First stop - a short fence hop in Long Island City and onto a pier to meet and listen to Marie Lorenz, a New York based artist who builds and sails her own canoes under the title Tide and Current Taxi. She had docked briefly in LIC with her canoe and two passengers on their way to Roosevelt Island and Renwick's Ruin, in order to give an impromptu talk on the power of currents and how she uses them in her project. She told us about how the East River is one of the largest collection of tidal currents in the hemisphere, and by using those streams to propel her boat, she harnesses nature to get where she wants to go.
Next up, a lengthy bus ride to somewhere upstate - nearby Beacon NY - where we crawled through a strategically cut hole in a chain link fence and scampered off to a swimming nook. This nook boasted a couple jump-off points, between 20 and 40 feet up, a picnic area (just a bunch of flattened-off rocks) and most excitingly, another handmade boat, painted tomato-red.
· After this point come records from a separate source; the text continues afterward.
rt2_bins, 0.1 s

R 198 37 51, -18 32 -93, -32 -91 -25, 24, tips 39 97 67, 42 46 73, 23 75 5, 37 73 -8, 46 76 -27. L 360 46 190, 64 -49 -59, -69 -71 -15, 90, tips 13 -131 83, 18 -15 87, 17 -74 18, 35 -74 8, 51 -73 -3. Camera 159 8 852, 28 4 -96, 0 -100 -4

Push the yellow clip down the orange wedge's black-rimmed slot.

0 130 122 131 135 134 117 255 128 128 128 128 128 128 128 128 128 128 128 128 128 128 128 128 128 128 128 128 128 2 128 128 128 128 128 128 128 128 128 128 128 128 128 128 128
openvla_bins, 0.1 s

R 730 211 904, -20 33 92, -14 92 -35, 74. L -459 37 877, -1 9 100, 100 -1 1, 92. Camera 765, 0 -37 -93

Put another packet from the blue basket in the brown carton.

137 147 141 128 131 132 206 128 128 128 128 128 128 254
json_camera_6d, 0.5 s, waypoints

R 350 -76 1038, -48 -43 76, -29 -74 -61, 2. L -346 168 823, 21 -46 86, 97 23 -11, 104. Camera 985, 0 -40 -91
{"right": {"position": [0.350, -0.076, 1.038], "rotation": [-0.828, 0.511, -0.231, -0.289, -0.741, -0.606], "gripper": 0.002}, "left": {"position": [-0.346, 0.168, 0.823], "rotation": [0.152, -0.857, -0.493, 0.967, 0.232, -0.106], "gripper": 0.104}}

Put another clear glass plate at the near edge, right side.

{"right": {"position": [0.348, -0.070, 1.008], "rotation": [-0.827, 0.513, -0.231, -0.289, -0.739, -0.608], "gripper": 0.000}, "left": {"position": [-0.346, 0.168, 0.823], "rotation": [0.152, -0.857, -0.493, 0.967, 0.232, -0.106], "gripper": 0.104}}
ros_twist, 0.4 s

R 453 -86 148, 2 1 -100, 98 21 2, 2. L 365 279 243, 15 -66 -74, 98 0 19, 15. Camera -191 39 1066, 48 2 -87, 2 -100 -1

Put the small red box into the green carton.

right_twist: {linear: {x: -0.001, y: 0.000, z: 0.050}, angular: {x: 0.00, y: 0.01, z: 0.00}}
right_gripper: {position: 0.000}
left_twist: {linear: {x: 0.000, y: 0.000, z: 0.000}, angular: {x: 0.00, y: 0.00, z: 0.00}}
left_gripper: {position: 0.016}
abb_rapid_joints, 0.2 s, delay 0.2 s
This boat came courtesy of Paula Zaslavsky and her partner Dylan Gauthier, two sharp young Brooklynites who used to run the Empty Vessel Project but now work on an ongoing DIY boat building project, Mare Liberum. In between homemade peach cocktails and lunch; before and after trips in their lovely boat and a brief talk about how anybody can build their own pond-worthy sailing vessel; once intrepid venturers had had their fill of divebombing off the rocky steps into the swimming hole, Jeff announced it was time to move on. Farewell gorgeous swimming hole! We had 2 more art-water projects to hit.
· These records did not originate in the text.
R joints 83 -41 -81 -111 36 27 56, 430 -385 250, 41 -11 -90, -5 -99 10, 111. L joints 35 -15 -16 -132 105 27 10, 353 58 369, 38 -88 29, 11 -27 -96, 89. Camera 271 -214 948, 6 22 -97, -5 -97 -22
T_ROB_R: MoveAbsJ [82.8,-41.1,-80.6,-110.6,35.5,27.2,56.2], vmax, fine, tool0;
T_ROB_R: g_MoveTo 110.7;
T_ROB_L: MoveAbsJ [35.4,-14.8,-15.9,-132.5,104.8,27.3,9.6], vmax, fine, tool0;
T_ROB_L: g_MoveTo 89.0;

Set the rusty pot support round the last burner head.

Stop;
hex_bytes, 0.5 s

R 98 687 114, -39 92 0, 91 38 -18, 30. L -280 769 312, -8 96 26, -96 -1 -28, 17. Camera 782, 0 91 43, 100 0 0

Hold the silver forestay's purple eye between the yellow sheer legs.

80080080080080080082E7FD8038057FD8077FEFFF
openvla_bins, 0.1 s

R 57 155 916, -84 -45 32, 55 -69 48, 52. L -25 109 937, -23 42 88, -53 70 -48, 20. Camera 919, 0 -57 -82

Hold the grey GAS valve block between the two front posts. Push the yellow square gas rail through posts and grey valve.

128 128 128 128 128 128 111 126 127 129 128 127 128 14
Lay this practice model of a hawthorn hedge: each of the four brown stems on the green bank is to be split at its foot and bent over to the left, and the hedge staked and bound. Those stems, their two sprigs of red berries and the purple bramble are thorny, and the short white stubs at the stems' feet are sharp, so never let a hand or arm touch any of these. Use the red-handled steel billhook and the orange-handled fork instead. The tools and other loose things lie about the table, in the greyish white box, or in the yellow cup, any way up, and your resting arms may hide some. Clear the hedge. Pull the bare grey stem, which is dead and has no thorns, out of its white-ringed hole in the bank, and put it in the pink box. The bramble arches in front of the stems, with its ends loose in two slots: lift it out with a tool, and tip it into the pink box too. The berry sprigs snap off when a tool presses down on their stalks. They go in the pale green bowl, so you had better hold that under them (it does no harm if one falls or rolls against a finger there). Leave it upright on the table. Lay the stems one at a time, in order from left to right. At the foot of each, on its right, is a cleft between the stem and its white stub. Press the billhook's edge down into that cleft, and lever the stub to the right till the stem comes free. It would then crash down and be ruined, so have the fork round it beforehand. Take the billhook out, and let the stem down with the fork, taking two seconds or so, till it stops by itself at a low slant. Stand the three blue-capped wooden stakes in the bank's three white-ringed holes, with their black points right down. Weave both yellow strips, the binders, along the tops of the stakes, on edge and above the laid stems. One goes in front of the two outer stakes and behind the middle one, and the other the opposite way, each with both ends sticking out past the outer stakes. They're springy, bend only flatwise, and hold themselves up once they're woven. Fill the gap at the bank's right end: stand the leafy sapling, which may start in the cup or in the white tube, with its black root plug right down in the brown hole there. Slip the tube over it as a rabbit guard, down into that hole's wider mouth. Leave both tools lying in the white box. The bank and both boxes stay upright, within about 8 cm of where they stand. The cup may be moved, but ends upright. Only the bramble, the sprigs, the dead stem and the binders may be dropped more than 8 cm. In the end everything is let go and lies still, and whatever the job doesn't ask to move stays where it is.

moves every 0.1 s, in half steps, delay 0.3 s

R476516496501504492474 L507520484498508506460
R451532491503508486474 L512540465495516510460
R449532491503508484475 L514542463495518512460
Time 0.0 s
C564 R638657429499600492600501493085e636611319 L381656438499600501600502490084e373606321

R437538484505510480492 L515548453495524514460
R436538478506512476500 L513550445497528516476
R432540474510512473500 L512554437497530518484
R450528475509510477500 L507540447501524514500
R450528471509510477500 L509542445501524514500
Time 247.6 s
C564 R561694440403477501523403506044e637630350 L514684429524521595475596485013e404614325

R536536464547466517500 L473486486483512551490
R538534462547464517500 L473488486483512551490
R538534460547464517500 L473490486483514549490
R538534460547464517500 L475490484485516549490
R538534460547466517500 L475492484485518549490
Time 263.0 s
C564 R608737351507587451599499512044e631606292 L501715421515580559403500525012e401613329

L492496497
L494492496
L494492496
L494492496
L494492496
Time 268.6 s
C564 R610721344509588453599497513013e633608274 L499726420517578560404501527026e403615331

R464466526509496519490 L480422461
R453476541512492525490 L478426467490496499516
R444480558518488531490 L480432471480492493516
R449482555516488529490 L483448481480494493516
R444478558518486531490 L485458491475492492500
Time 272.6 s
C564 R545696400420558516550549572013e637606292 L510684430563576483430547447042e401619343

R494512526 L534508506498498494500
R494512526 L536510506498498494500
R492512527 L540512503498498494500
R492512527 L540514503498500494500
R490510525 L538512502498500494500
After an ice cream and coffee hit in downtown Beacon, we drove until we came to a clearing in the road, and crossing through some bushes and over some very active Amtrak rail lines, until we were standing on the banks of the Hudson. Off in the distance was a crumbling shell of what seemed to be a castle. This was the big exploration - Bannerman's Castle, on Pollopel Island. And Jeff, in all his rational, madcap determination, was going to get us over there.
After a few back and forth trips via one leaky canoe, one tippy kayak and two rockin' zephyr motorboats, the majority of us were on the island, and free to wander around and take magnificent pictures of this unbelievable ruin. Really. Click ahead and see the slideshow.
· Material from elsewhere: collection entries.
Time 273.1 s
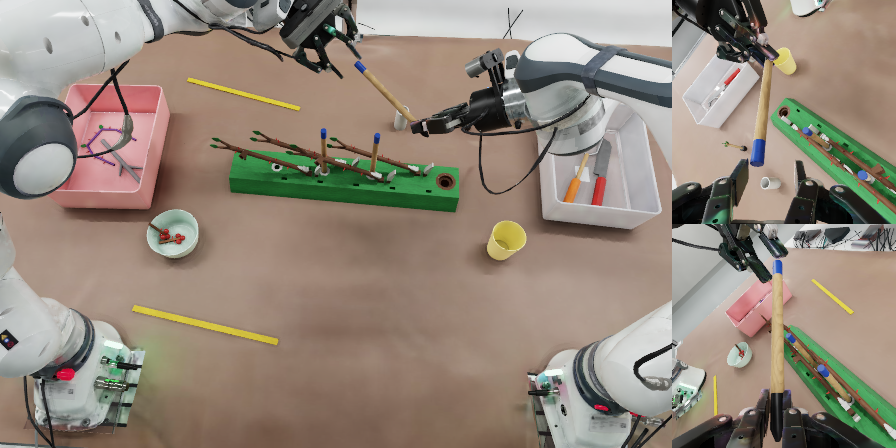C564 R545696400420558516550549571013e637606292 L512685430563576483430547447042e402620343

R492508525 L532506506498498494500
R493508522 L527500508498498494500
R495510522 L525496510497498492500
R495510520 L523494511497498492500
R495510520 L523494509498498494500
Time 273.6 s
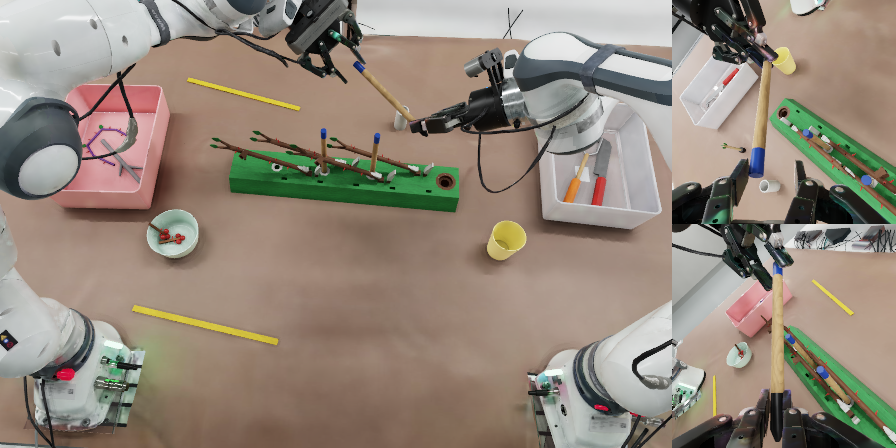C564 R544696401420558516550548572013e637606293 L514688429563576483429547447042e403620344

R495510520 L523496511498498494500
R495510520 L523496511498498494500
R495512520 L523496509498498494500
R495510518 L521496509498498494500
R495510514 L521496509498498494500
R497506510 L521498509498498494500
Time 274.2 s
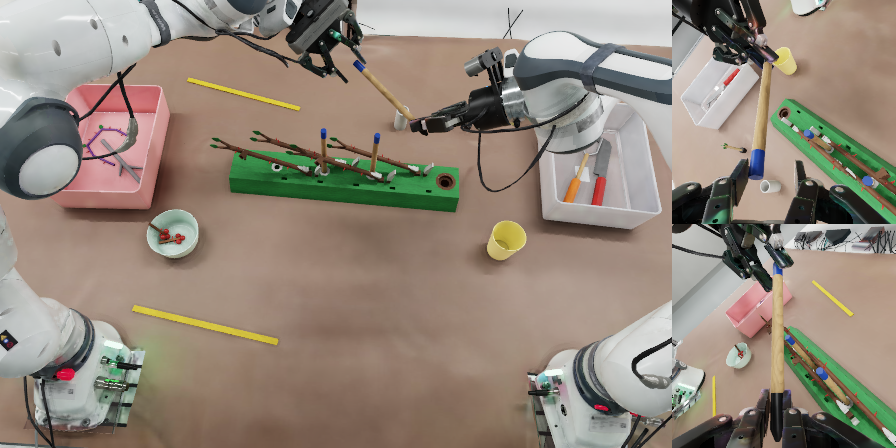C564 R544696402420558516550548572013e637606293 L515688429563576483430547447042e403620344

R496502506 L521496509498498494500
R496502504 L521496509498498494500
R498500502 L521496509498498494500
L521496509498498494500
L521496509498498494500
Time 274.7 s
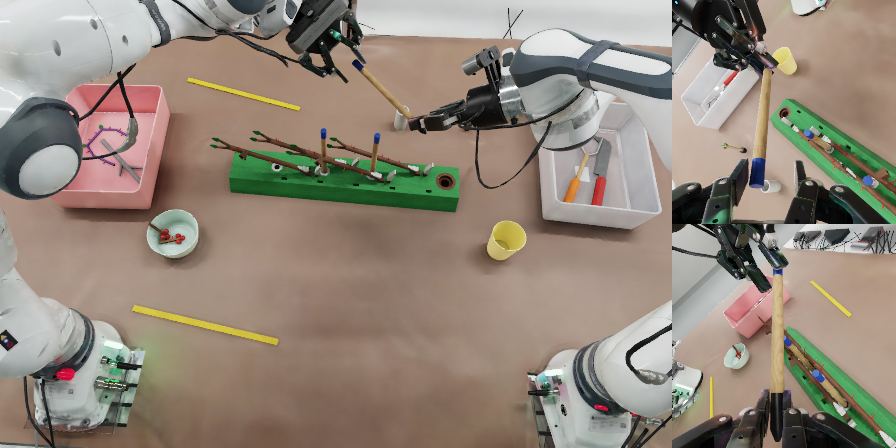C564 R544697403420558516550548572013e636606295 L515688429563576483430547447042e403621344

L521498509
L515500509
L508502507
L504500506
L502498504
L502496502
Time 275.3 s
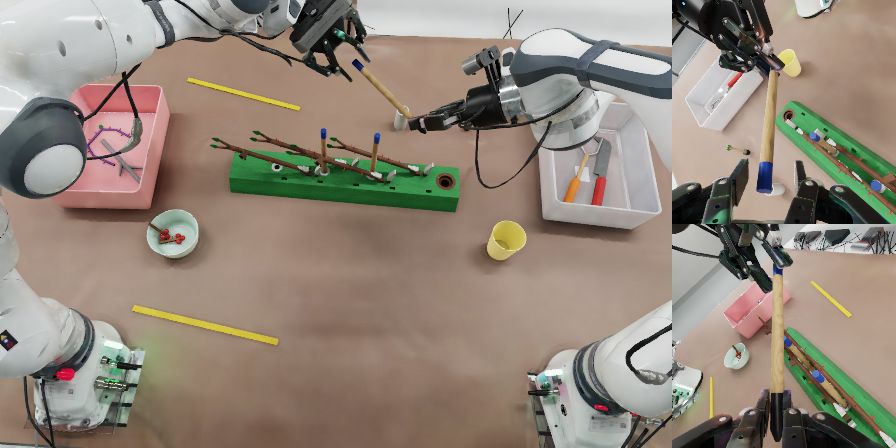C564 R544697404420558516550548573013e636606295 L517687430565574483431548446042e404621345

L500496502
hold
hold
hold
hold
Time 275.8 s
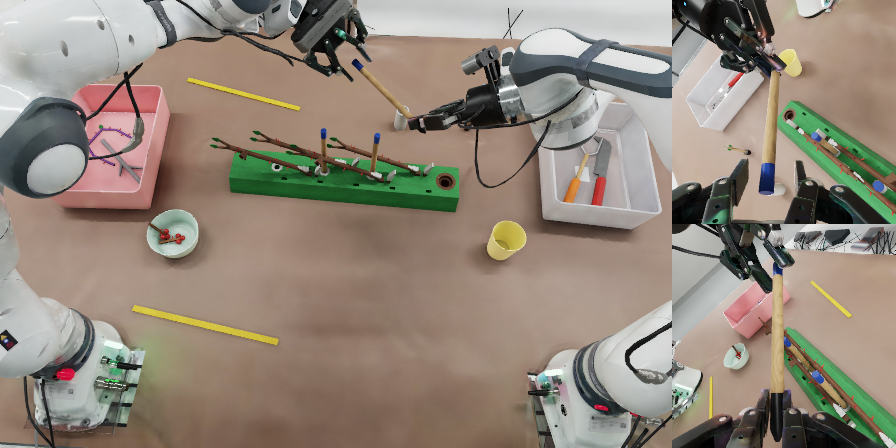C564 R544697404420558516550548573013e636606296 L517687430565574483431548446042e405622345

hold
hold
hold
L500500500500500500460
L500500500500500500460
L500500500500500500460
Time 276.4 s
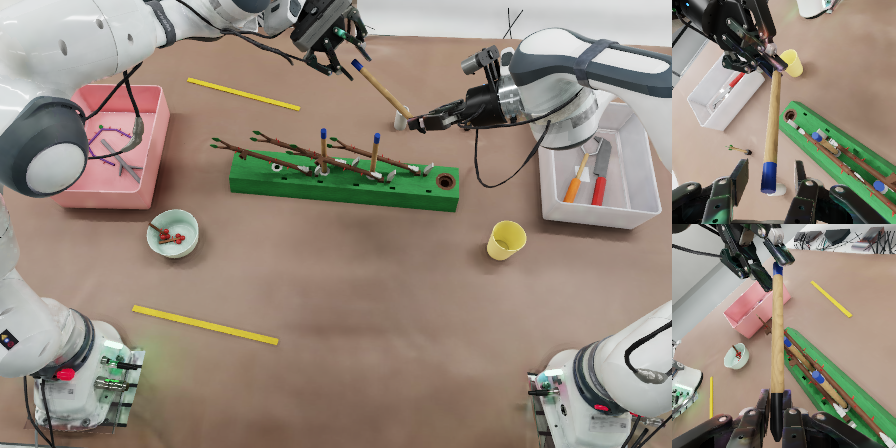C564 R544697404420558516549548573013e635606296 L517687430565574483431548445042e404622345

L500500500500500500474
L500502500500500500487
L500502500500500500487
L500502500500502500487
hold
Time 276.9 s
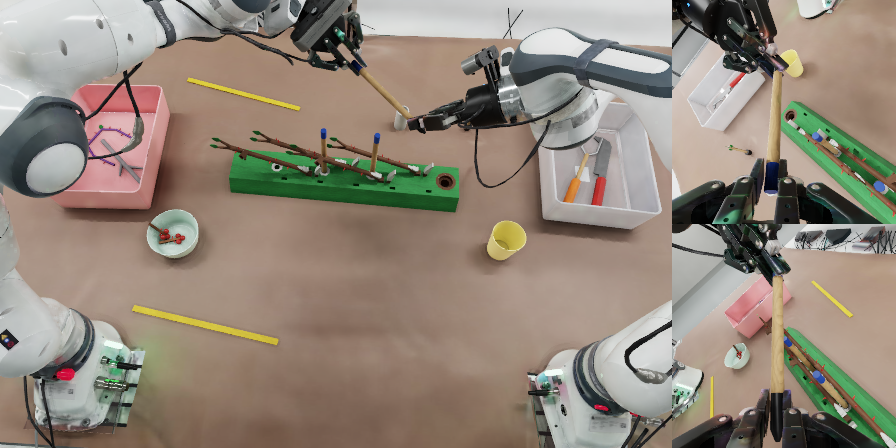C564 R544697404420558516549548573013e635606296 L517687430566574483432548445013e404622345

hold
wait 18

The story to Bannerman is as eccentric as the building itself. Frank Bannerman VI, born in 1851 and grew up in Brooklyn, was the Father of Army-Navy stores. Inheriting a flag & rope business from his father, he realized the inherrent value of purchasing surplus ammunition, uniforms, heavy artillery, and other goods from post-war governments, and sold them to other nations, at peace or at war. At the conclusion of the Spanish-American War, Bannerman purchased 90% of the captured goods in a sealed bid, and needed a remote location to stockpile his collection. His block-long storeroom / showroom at 501 Broadway was no place for such weapons of destruction, so Bannerman purchased Pollopel Island in 1900 and built himself a castle to store his goods. The construction of the buildings took 17 years, not the least of which because Bannerman did most of the loyout & construction himself, without the use of professional architects or engineers. He designed most of it in an outrageous stylized Scottish castle style. The place is magnificent, with little flourishes tucked in the labels and signposts, as well as in the wall sconces and turrets.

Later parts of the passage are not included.